Von der höheren Tochter zur freien Autorin
Elise Püttner kam in der Heilige-Geist-Gasse, im Haus Nr. 62, zur Welt. Sie war die älteste Tochter des aus Preußisch Friedland stammenden Robert Hilmar Leopold Püttner und der in Marienwerder geborenen Johanna Marie Louise Knopmuss. Von der Kindheit weiß man nichts Näheres. Vage Informationen beziehen sich erst auf die schulische Bildung und die anschließenden Studienjahre und finden sich z. B. in Franz Brümmers Lexikon der deutschen Dichter und Prosaisten vom Beginn des 19. Jahrhunderts bis zur Gegenwart. Dort heißt es – in der 1913 erschienenen 6. Auflage – im 5. Bd. (S. 370), dass Elise Püttner »infolge der öfteren Versetzungen ihres Vaters« sowohl in Marienwerder als auch auf den höheren Töchterschulen in Danzig und Thorn unterrichtet worden sei und ab 1859 wieder in Danzig lebte, dass sie einige Zeit später für ein Jahr bei einer befreundeten Familie in Thüringen weilte und dann nach Paris ging, wo sie Französisch lernte und an der Sorbonne kunsthistorische Vorlesungen hörte.
1868 war Elise jedoch plötzlich gezwungen, den ihr vorgezeichneten Weg einer »höheren Tochter« aus großbürgerlichen Kreisen zu verlassen: In diesem Jahr starb ihre Mutter, und der Vater erwartete von seiner ältesten Tochter, dass sie ihm den Haushalt führte und sich um die Geschwister kümmerte. In Danzig besuchte sie zwar noch das Lehrerseminar und absolvierte sogar die Abschlussprüfung, aber diesen Beruf, den unverheiratete Frauen regelmäßig erlernten, weil er ihnen ein hinlängliches Auskommen sichern konnte, nahm sie gar nicht erst auf.
Stattdessen begann sie nun ab den 1870er Jahren eine Art Privatstudium der Geschichte und Kultur ihrer Heimatstadt und fand dabei Mentoren in dem evangelischen Pfarrer und Stadt-Archivar Ernst August Karl Bertling (1838–1893) und dem (1857 in Berlin habilitierten) Volkskundler, Mythologen und Bibliothekar Johann Wilhelm Emanuel Mannhardt (1831–1880). In dieser Zeit hatte sie 1869 auch bereits ihr erstes Buch veröffentlicht: das Danziger Weihnachtsmärchen Was ein Pomuchel der Großmama für seine lieben kleinen Landsleute erzählt hat.

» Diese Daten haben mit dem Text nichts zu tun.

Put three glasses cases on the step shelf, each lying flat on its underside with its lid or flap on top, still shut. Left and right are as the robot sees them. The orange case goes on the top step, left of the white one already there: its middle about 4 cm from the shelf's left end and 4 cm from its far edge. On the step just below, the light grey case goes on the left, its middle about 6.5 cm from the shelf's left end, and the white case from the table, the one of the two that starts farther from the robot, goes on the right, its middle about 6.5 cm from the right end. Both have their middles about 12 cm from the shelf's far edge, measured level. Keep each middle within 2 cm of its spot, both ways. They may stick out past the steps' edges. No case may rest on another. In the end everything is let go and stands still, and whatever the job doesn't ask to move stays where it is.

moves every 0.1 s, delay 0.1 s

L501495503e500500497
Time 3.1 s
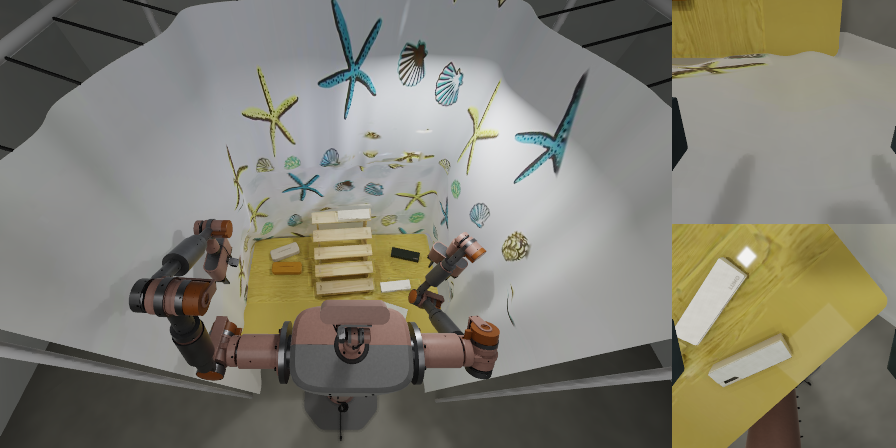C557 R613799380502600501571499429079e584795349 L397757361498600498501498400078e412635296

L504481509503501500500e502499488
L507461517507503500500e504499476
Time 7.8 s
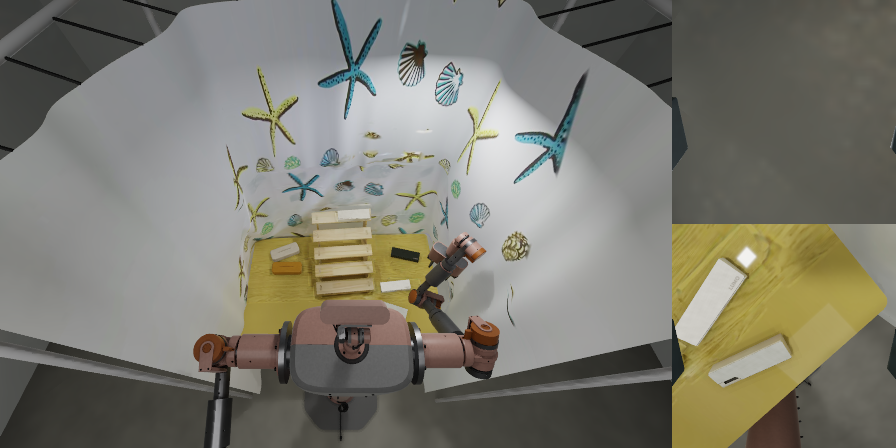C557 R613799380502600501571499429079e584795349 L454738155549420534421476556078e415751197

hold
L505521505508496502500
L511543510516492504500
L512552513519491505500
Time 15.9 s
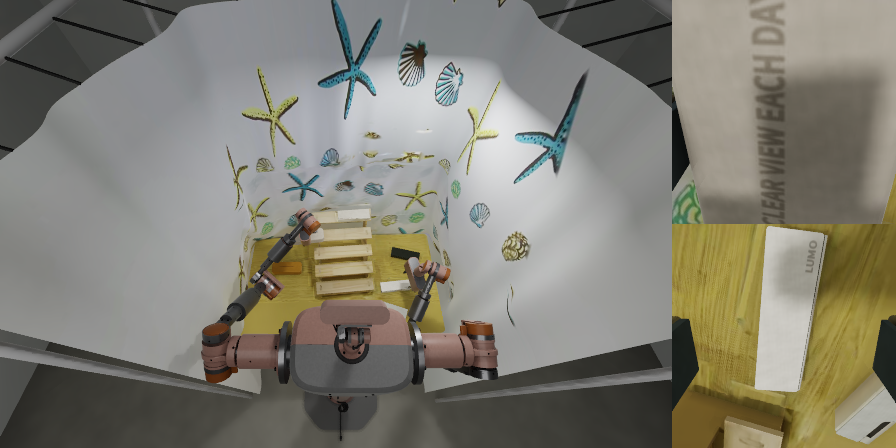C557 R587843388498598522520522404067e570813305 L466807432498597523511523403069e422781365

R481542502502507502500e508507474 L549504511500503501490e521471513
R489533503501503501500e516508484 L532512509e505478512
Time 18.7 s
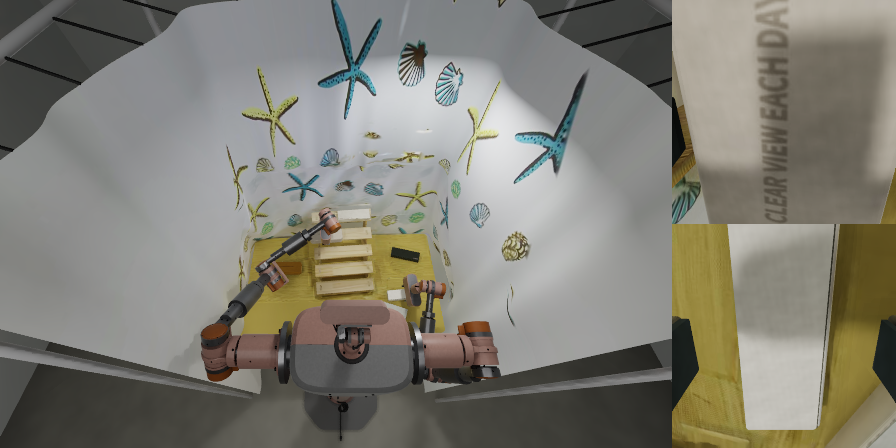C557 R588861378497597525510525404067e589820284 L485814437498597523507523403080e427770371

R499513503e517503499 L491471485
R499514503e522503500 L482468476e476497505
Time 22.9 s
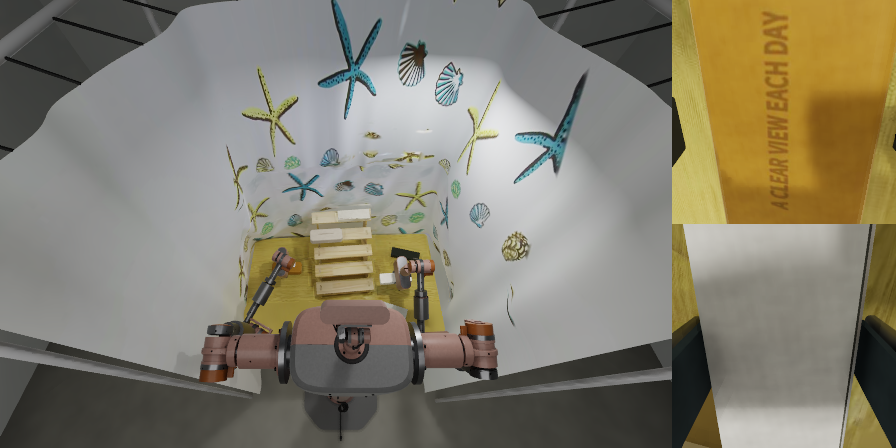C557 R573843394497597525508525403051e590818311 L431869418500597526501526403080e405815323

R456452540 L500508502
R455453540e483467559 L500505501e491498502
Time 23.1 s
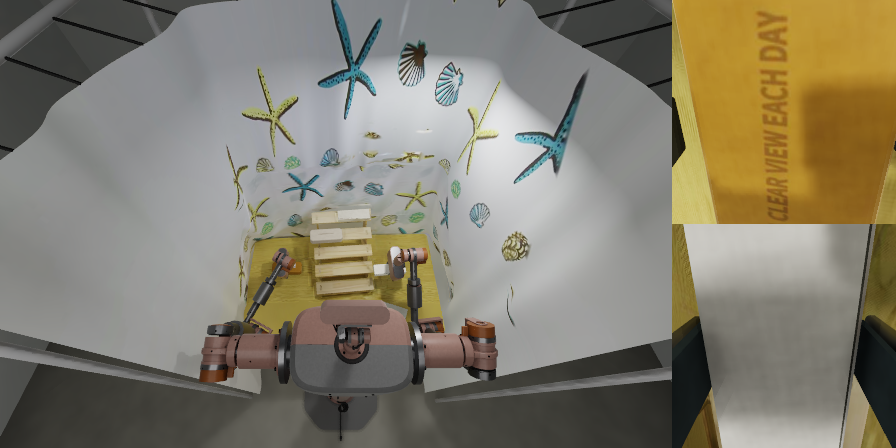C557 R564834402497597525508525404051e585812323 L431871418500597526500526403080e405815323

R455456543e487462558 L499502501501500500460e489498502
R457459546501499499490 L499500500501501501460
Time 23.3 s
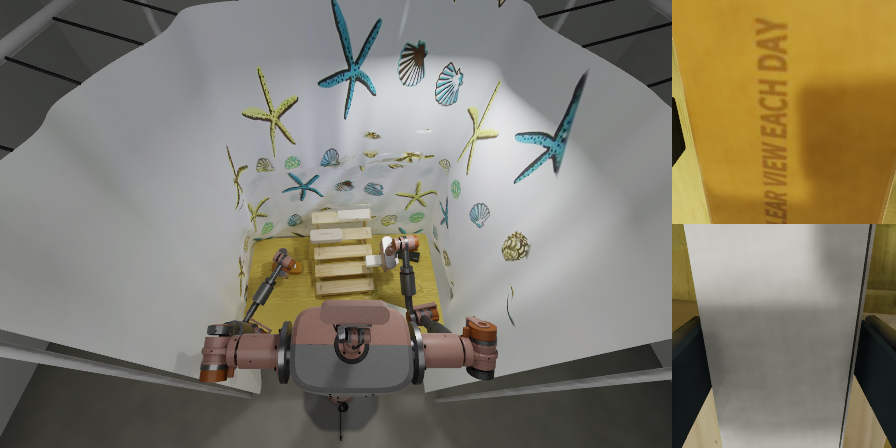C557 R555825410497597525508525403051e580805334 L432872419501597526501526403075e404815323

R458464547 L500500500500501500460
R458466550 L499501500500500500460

Diese stilsicher geschriebene, stimmungsvolle Geschichte gewinnt die Autorin aus einer originellen Kombination und Bearbeitung von Motiven des Danziger Sagenschatzes. Der antike Mythos vom Eridanos, vom großen Fluss am Ende der Welt, den schon das griechische Altertum nicht eindeutig zu lokalisieren wusste, wird späterhin auch auf die Radaune projiziert. Hier sollen – wie es Elise Püttner dann 1887 in ihrem Reiseführer durch das Ostseebad Zoppot formuliert – die Heliaden, die ihren Bruder Phaeton beweinen, »zu ›Pappeln‹ und die ihnen unaufhaltsam entströmenden Thränen zu Bernstein verwandelt worden sein« (S. 7). Auf diese Zusammenhänge spielt die Geschichte der phönizischen Königstochter Erida an, die die Großmutter von ihrem »Gewährsmann«, einem – in der Kaschubei als Speisefisch äußerst beliebten – Pomuchel, erfahren haben will und nun kurz vor Weihnachten ihrer Enkelin erzählt: Erida, die auf Hela erscheint und in die Gestalt eines Hundes verzaubert wurde, besteht eine Reihe von Abenteuern, kann dabei die Tochter des Herzogs von Danzig retten und wird, als ihr der glückliche Vater als Dankeszeichen eine Bernsteinkette umhängt, von ihrem Bann erlöst. Nach einem kurzen Aufenthalt in Phönizien kehrt die Prinzessin mit ihrem Vater an die Ostsee zurück, gründet auf Hela ein Gemeinwesen und errichtet dort ein stattliches Schloss.
Mit dieser Veröffentlichung hatte Elise Püttner für die Zukunft den entscheidenden Schritt von der gesellschaftlichen Sicherheit des Lehrerinnenberufs zu einer weniger gebundenen Existenz einer freien Autorin vollzogen – wobei das damit einhergehende Risiko des wirtschaftlichen Scheiterns durch ihr Leben innerhalb des väterlichen Haushalts deutlich gemindert wurde. Auf diesen Rückhalt war sie allerdings kaum angewiesen, weil bereits ihre erste Publikation große Resonanz fand.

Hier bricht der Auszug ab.